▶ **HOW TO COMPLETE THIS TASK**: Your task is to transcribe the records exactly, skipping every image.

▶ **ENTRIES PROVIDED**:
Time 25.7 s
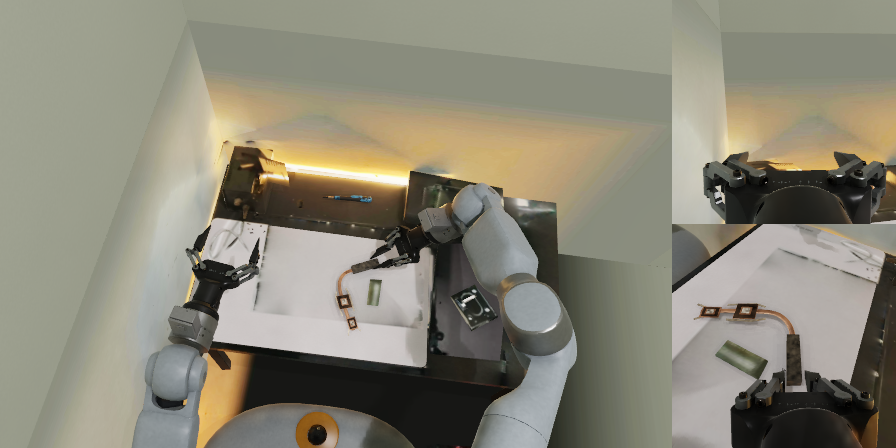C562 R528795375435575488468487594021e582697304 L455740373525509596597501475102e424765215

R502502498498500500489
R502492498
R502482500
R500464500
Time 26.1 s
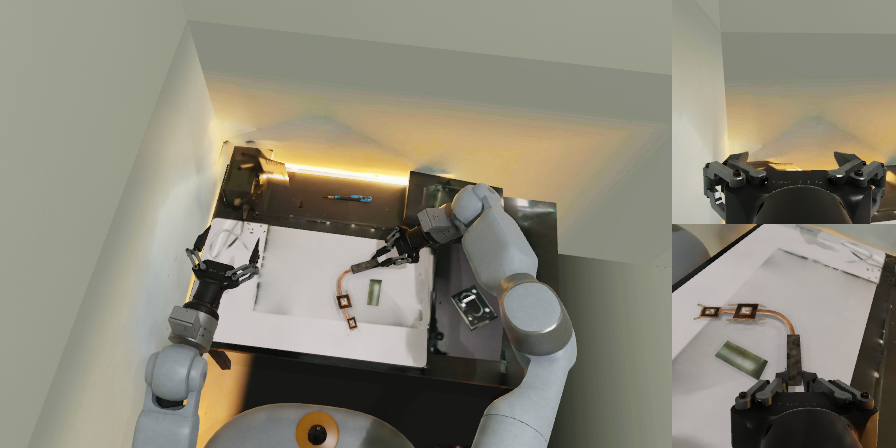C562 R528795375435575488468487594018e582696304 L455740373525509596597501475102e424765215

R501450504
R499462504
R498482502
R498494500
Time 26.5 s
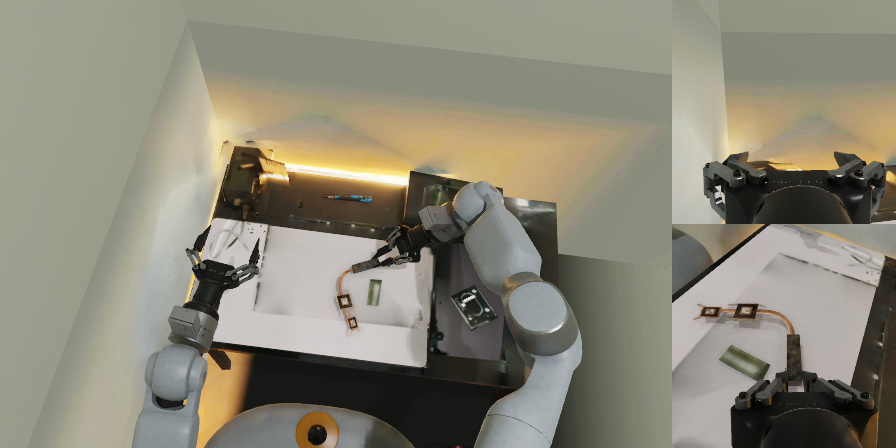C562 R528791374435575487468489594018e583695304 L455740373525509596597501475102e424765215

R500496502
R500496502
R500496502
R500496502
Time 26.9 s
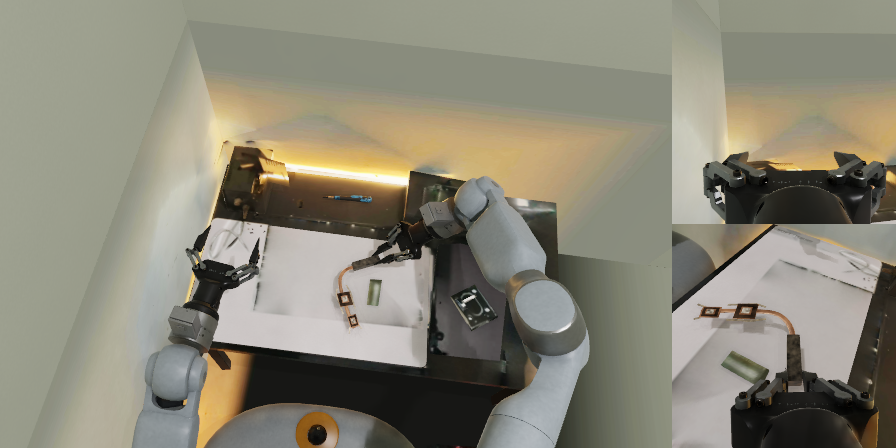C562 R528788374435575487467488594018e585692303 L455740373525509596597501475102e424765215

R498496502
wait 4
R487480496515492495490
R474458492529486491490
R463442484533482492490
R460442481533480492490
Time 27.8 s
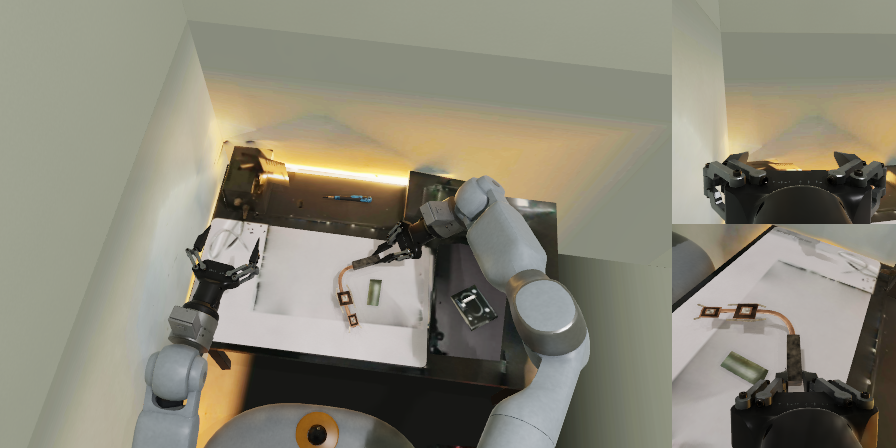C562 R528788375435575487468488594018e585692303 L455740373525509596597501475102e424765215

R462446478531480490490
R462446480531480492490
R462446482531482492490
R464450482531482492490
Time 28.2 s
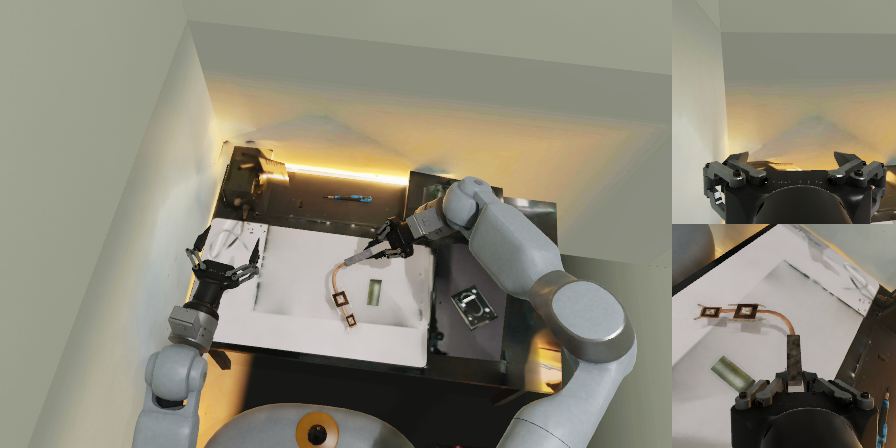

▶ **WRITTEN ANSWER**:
Time 25.7 s
C562 R528795375435575488468487594021e582697304 L455740373525509596597501475102e424765215

R502502498498500500489
R502492498
R502482500
R500464500
Time 26.1 s
C562 R528795375435575488468487594018e582696304 L455740373525509596597501475102e424765215

R501450504
R499462504
R498482502
R498494500
Time 26.5 s
C562 R528791374435575487468489594018e583695304 L455740373525509596597501475102e424765215

R500496502
R500496502
R500496502
R500496502
Time 26.9 s
C562 R528788374435575487467488594018e585692303 L455740373525509596597501475102e424765215

R498496502
wait 4
R487480496515492495490
R474458492529486491490
R463442484533482492490
R460442481533480492490
Time 27.8 s
C562 R528788375435575487468488594018e585692303 L455740373525509596597501475102e424765215

R462446478531480490490
R462446480531480492490
R462446482531482492490
R464450482531482492490
Time 28.2 s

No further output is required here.